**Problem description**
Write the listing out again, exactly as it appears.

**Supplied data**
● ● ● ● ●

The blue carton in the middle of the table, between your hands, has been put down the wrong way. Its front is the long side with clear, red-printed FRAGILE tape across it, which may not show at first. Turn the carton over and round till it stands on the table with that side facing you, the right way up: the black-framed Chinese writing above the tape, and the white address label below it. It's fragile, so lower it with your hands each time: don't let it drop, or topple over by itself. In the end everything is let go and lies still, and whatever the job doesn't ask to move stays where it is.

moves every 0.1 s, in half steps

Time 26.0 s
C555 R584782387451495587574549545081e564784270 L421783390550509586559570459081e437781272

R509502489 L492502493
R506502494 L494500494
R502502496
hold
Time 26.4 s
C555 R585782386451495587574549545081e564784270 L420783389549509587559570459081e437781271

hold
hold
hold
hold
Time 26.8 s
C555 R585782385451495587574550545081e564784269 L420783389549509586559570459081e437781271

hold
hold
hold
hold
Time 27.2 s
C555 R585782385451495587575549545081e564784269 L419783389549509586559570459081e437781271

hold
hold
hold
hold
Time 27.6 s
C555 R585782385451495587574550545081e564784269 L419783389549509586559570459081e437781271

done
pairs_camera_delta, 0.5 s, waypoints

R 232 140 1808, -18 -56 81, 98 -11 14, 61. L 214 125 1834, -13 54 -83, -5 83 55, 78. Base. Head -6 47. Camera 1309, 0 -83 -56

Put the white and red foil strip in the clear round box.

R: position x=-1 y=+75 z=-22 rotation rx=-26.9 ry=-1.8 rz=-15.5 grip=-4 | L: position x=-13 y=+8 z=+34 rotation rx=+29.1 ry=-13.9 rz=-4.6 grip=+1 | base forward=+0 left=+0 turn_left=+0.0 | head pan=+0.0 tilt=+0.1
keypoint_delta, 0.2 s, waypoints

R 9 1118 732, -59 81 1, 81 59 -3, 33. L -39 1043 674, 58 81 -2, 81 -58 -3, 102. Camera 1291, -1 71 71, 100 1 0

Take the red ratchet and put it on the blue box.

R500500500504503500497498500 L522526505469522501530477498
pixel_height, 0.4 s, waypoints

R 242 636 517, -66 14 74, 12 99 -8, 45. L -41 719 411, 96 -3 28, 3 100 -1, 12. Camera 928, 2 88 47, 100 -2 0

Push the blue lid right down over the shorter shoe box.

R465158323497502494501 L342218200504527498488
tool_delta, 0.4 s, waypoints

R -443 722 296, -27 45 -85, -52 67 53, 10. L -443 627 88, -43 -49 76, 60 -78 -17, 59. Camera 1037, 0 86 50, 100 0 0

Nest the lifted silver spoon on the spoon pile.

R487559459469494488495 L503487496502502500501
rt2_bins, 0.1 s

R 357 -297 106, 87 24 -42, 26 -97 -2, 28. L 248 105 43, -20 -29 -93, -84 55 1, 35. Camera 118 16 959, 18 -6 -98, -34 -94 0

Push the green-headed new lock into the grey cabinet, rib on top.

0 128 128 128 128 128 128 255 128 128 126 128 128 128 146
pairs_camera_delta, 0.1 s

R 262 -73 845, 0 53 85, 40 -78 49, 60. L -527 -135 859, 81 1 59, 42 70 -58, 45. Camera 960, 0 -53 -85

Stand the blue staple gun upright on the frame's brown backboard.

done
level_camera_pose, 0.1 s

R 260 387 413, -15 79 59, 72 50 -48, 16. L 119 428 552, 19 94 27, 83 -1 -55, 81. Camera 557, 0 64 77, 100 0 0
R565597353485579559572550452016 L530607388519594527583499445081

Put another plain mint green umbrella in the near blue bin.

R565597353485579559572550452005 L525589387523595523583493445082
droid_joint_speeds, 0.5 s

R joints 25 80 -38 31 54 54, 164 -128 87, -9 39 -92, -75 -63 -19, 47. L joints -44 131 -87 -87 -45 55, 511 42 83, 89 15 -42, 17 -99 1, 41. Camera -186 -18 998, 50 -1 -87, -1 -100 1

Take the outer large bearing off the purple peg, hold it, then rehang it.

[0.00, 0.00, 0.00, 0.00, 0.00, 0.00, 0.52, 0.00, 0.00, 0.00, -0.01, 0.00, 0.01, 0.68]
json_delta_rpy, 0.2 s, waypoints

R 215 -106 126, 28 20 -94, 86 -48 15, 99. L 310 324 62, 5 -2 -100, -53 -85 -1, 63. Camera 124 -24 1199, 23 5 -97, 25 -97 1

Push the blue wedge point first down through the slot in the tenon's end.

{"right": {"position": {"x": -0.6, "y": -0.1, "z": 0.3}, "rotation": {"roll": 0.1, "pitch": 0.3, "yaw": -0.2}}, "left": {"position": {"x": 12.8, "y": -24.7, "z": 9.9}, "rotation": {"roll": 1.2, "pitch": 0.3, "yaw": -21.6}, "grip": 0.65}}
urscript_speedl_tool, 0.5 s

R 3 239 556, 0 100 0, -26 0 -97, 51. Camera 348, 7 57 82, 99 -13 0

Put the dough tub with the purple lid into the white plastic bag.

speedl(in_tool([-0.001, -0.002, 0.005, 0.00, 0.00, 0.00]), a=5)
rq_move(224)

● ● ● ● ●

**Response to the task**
The blue carton in the middle of the table, between your hands, has been put down the wrong way. Its front is the long side with clear, red-printed FRAGILE tape across it, which may not show at first. Turn the carton over and round till it stands on the table with that side facing you, the right way up: the black-framed Chinese writing above the tape, and the white address label below it. It's fragile, so lower it with your hands each time: don't let it drop, or topple over by itself. In the end everything is let go and lies still, and whatever the job doesn't ask to move stays where it is.

moves every 0.1 s, in half steps

Time 26.0 s
C555 R584782387451495587574549545081e564784270 L421783390550509586559570459081e437781272

R509502489 L492502493
R506502494 L494500494
R502502496
hold
Time 26.4 s
C555 R585782386451495587574549545081e564784270 L420783389549509587559570459081e437781271

hold
hold
hold
hold
Time 26.8 s
C555 R585782385451495587574550545081e564784269 L420783389549509586559570459081e437781271

hold
hold
hold
hold
Time 27.2 s
C555 R585782385451495587575549545081e564784269 L419783389549509586559570459081e437781271

hold
hold
hold
hold
Time 27.6 s
C555 R585782385451495587574550545081e564784269 L419783389549509586559570459081e437781271

done
pairs_camera_delta, 0.5 s, waypoints

R 232 140 1808, -18 -56 81, 98 -11 14, 61. L 214 125 1834, -13 54 -83, -5 83 55, 78. Base. Head -6 47. Camera 1309, 0 -83 -56

Put the white and red foil strip in the clear round box.

R: position x=-1 y=+75 z=-22 rotation rx=-26.9 ry=-1.8 rz=-15.5 grip=-4 | L: position x=-13 y=+8 z=+34 rotation rx=+29.1 ry=-13.9 rz=-4.6 grip=+1 | base forward=+0 left=+0 turn_left=+0.0 | head pan=+0.0 tilt=+0.1
keypoint_delta, 0.2 s, waypoints

R 9 1118 732, -59 81 1, 81 59 -3, 33. L -39 1043 674, 58 81 -2, 81 -58 -3, 102. Camera 1291, -1 71 71, 100 1 0

Take the red ratchet and put it on the blue box.

R500500500504503500497498500 L522526505469522501530477498
pixel_height, 0.4 s, waypoints

R 242 636 517, -66 14 74, 12 99 -8, 45. L -41 719 411, 96 -3 28, 3 100 -1, 12. Camera 928, 2 88 47, 100 -2 0

Push the blue lid right down over the shorter shoe box.

R465158323497502494501 L342218200504527498488
tool_delta, 0.4 s, waypoints

R -443 722 296, -27 45 -85, -52 67 53, 10. L -443 627 88, -43 -49 76, 60 -78 -17, 59. Camera 1037, 0 86 50, 100 0 0

Nest the lifted silver spoon on the spoon pile.

R487559459469494488495 L503487496502502500501
rt2_bins, 0.1 s

R 357 -297 106, 87 24 -42, 26 -97 -2, 28. L 248 105 43, -20 -29 -93, -84 55 1, 35. Camera 118 16 959, 18 -6 -98, -34 -94 0

Push the green-headed new lock into the grey cabinet, rib on top.

0 128 128 128 128 128 128 255 128 128 126 128 128 128 146
pairs_camera_delta, 0.1 s

R 262 -73 845, 0 53 85, 40 -78 49, 60. L -527 -135 859, 81 1 59, 42 70 -58, 45. Camera 960, 0 -53 -85

Stand the blue staple gun upright on the frame's brown backboard.

done
level_camera_pose, 0.1 s

R 260 387 413, -15 79 59, 72 50 -48, 16. L 119 428 552, 19 94 27, 83 -1 -55, 81. Camera 557, 0 64 77, 100 0 0
R565597353485579559572550452016 L530607388519594527583499445081

Put another plain mint green umbrella in the near blue bin.

R565597353485579559572550452005 L525589387523595523583493445082
droid_joint_speeds, 0.5 s

R joints 25 80 -38 31 54 54, 164 -128 87, -9 39 -92, -75 -63 -19, 47. L joints -44 131 -87 -87 -45 55, 511 42 83, 89 15 -42, 17 -99 1, 41. Camera -186 -18 998, 50 -1 -87, -1 -100 1

Take the outer large bearing off the purple peg, hold it, then rehang it.

[0.00, 0.00, 0.00, 0.00, 0.00, 0.00, 0.52, 0.00, 0.00, 0.00, -0.01, 0.00, 0.01, 0.68]
json_delta_rpy, 0.2 s, waypoints

R 215 -106 126, 28 20 -94, 86 -48 15, 99. L 310 324 62, 5 -2 -100, -53 -85 -1, 63. Camera 124 -24 1199, 23 5 -97, 25 -97 1

Push the blue wedge point first down through the slot in the tenon's end.

{"right": {"position": {"x": -0.6, "y": -0.1, "z": 0.3}, "rotation": {"roll": 0.1, "pitch": 0.3, "yaw": -0.2}}, "left": {"position": {"x": 12.8, "y": -24.7, "z": 9.9}, "rotation": {"roll": 1.2, "pitch": 0.3, "yaw": -21.6}, "grip": 0.65}}
urscript_speedl_tool, 0.5 s

R 3 239 556, 0 100 0, -26 0 -97, 51. Camera 348, 7 57 82, 99 -13 0

Put the dough tub with the purple lid into the white plastic bag.

speedl(in_tool([-0.001, -0.002, 0.005, 0.00, 0.00, 0.00]), a=5)
rq_move(224)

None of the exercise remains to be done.